Venice + Veneto in 5 Days on a Budget (With Costs)
Five days: Padua, Verona, Vicenza, and now the lake
Five days keeps the 4-day plan’s Padua, Verona and Vicenza days and adds Lake Garda, the furthest of the easy train trips at roughly 1 hour 15 minutes to 1 hour 30 minutes via a change at Verona. Same spine, one more day, nesting into the 6-day and 7-day plans if you have more time still.
Book these before you go
- Book the Scrovegni Chapel timed slot first; there are no same-day daytime bookings.
- Book a Verona day trip if you’d rather not plan the trains yourself.
- Check hotel rates in Venice or Padua before locking in five nights of lodging.
| Day | Focus | Distance/train time | Cost |
|---|---|---|---|
| Day 1 | Land, settle in Venice or Padua | - | Room rate varies |
| Day 2 | Padua: Scrovegni Chapel + old town | 25-30 min / EUR 2-9 | Chapel ticket ~EUR 15-16 |
| Day 3 | Verona: Arena + Piazza Erbe | ~54-60 min / EUR 4-12 | Arena ticket ~EUR 12 |
| Day 4 | Vicenza: Teatro Olimpico + Villa Rotonda | 45-50 min / EUR 5-8 | Mostly free walking |
| Day 5 | Lake Garda: Peschiera or Sirmione | ~75-90 min / EUR 10-15 | Free lakefront; lunch on you |
Day 1: land, settle in, keep it cheap
Get to your room, spend the evening on what’s free, and get an early night ahead of tomorrow’s timed Scrovegni slot. Basing in Padua or Mestre keeps costs down without adding real time to any of the five day trips.
Day 2: Padua on the Scrovegni Chapel’s clock
Book the strict 15-20 minute timed slot ahead: full price about EUR 15 plus a EUR 1 presale fee, reduced around EUR 6 plus EUR 1. Prato della Valle and the Palazzo della Ragione are free to walk past, and the train back runs as little as EUR 2-9.
Day 3: Verona, the Arena over the balcony
About an hour out, fares from roughly EUR 4 to EUR 12. The Arena’s daytime ticket runs about EUR 12, details at arena.it ; skip Casa di Giulietta and spend that time on Piazza delle Erbe instead.
Day 4: Vicenza, the cheapest full day on this list
45 to 50 minutes out for roughly EUR 5-8, on the same line as Padua and Verona. Walking Corso Palladio is free; the Teatro Olimpico charges a modest fee, and Villa Rotonda keeps limited hours, commonly Friday through Sunday, April to October, so check villalarotonda.it first.
Day 5: Lake Garda, the furthest easy trip
Lake Garda runs roughly 1 hour 15 minutes to 1 hour 30 minutes by train, typically with a change at Verona, landing at Peschiera del Garda or Desenzano del Garda before local transport carries you on to Sirmione or another lakeside town. By car it’s a similar 1.5 to 2 hours. Walking the lakefront and old towns costs nothing beyond lunch and a gelato; the train fare itself runs roughly EUR 10-15 round trip depending on route and booking window.

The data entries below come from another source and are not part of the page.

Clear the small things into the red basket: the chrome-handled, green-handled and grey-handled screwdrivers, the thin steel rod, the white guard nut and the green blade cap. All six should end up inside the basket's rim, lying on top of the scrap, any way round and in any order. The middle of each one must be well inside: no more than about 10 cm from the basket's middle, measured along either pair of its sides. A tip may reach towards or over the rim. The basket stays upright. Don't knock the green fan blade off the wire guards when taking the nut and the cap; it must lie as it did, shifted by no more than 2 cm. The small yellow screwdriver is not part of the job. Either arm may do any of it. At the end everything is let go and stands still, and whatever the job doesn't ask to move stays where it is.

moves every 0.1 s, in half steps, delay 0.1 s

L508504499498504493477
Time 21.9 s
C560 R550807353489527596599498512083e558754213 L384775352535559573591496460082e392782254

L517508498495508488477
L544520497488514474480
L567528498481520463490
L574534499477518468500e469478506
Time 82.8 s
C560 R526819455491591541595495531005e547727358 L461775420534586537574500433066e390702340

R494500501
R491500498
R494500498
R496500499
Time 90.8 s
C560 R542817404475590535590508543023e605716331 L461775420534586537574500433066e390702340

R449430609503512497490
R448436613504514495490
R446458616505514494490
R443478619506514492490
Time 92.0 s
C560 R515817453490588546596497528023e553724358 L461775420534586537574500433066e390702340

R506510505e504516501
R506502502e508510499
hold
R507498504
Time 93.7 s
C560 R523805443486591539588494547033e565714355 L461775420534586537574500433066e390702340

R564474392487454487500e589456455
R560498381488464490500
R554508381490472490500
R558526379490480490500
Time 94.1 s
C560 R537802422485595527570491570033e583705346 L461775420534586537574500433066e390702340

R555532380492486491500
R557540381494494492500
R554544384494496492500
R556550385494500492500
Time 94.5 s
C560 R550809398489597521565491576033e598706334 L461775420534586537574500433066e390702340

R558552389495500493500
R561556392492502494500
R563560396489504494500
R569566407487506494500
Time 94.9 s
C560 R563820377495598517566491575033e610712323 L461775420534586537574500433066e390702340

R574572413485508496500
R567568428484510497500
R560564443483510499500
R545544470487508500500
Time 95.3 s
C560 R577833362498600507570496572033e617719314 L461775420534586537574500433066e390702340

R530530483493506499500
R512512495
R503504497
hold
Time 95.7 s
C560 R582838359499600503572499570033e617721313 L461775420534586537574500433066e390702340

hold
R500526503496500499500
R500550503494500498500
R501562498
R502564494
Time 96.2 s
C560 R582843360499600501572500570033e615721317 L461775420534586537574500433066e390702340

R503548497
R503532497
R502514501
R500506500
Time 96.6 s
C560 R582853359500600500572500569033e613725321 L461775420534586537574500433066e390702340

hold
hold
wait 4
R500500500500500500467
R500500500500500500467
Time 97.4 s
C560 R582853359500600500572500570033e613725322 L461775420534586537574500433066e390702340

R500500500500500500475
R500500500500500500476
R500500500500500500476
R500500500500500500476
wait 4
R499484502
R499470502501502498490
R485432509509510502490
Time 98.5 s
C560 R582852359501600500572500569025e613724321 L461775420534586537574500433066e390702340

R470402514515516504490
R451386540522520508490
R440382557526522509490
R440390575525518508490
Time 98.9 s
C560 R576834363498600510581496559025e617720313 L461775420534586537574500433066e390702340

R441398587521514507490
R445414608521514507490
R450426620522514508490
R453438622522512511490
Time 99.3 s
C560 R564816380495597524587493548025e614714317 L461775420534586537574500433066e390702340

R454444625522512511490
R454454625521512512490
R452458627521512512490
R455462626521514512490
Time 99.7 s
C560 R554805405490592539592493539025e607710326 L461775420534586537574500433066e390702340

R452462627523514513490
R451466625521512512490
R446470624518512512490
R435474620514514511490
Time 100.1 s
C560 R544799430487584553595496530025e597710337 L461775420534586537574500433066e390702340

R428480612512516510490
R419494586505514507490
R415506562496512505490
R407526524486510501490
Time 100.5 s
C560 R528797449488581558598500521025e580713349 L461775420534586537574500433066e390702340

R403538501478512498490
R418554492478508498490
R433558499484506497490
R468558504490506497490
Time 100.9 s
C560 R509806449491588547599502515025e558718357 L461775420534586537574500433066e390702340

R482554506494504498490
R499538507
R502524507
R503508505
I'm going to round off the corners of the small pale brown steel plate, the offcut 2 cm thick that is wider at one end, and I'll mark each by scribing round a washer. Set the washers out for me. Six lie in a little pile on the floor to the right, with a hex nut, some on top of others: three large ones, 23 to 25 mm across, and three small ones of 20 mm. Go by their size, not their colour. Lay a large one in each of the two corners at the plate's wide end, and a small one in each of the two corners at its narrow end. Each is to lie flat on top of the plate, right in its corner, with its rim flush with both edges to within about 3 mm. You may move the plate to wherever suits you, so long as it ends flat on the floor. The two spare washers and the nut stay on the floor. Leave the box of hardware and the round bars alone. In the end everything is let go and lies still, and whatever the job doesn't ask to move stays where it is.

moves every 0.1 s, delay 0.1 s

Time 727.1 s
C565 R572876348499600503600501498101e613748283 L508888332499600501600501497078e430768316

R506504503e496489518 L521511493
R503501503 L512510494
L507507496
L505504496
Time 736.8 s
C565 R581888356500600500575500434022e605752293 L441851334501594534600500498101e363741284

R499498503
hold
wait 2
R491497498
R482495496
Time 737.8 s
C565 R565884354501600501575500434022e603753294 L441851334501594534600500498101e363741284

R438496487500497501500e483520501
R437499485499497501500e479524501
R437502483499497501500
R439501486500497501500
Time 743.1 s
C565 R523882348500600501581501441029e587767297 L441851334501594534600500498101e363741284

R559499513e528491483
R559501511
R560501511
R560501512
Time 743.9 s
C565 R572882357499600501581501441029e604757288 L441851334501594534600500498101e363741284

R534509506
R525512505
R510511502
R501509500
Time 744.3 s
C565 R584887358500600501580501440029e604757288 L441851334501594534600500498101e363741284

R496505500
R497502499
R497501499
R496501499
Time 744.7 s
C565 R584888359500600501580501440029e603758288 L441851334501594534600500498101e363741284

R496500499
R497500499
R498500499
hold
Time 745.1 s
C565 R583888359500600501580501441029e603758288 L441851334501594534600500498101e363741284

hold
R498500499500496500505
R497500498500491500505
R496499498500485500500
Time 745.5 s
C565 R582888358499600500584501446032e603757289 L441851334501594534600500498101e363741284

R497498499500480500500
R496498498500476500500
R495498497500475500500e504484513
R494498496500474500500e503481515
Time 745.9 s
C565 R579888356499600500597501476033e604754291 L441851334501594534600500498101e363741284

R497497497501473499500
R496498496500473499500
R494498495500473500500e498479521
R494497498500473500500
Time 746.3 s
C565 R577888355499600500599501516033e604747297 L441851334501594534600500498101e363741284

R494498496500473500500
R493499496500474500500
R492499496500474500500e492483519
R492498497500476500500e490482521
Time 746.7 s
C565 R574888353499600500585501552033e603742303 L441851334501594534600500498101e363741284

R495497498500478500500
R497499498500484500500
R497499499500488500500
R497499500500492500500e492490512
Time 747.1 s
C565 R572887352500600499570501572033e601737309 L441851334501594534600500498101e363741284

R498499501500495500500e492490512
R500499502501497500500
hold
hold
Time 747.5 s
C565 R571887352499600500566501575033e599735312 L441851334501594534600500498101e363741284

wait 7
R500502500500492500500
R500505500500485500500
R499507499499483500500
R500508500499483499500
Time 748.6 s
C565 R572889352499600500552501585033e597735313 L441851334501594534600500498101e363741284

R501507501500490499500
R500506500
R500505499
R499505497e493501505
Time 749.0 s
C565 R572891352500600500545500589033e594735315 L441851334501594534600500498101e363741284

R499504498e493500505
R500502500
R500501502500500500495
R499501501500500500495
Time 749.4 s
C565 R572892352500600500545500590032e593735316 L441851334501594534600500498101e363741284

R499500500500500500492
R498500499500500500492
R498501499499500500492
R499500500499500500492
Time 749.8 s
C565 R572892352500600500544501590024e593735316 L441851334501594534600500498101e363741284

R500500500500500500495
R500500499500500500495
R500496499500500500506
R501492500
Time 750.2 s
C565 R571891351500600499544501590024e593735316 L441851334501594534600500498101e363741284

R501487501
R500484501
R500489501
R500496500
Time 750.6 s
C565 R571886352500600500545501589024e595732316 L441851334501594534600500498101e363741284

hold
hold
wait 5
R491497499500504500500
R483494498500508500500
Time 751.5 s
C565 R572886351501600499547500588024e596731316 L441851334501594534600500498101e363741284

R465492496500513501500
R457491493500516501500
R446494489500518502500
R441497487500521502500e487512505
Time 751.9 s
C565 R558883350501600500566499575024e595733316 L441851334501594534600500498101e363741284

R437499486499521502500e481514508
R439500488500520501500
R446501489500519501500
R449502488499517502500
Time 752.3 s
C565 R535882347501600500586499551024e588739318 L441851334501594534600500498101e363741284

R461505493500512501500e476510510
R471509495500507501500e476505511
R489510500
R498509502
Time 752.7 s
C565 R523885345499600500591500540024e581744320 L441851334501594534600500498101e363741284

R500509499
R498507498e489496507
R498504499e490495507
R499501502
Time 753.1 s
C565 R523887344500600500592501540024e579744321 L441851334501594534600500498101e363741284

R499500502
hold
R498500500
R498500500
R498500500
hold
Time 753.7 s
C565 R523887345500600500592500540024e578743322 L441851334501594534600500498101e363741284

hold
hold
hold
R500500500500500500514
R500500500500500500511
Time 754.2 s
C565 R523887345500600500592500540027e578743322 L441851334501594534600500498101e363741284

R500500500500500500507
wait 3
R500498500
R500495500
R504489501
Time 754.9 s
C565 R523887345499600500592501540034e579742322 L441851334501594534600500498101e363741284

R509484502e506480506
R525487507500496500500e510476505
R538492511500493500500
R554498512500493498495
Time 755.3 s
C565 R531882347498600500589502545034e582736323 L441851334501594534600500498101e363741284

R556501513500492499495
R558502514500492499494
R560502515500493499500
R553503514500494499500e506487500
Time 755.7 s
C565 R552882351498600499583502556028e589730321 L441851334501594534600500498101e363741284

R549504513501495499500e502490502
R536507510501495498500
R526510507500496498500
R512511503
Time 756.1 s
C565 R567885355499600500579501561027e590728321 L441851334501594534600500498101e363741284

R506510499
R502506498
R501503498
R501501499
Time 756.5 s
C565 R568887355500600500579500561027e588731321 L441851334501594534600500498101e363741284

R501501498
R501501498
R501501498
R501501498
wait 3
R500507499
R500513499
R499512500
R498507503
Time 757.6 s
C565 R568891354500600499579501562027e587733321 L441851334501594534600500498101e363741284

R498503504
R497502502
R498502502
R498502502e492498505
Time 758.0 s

Why does Lake Garda come after Verona instead of before it?
The train route runs through Verona’s station either way, so doing Verona first means you already know the connection when you tackle the longer Garda trip. It also spaces the two furthest day trips apart, rather than stacking your two longest travel days back to back.
Is Lake Garda worth the extra travel time versus the other four trips?
Yes, if lake towns and mountain backdrops appeal to you beyond amphitheaters and frescoes; it’s the one stop on this itinerary that looks nothing like the others. If your five days are tight on energy, though, it’s the easiest day to cut, since Padua, Verona and Vicenza already deliver more history per euro and per minute of travel.
Book the Scrovegni slot the moment your five dates are fixed; the Verona, Vicenza and Garda train legs can all wait until the week you travel.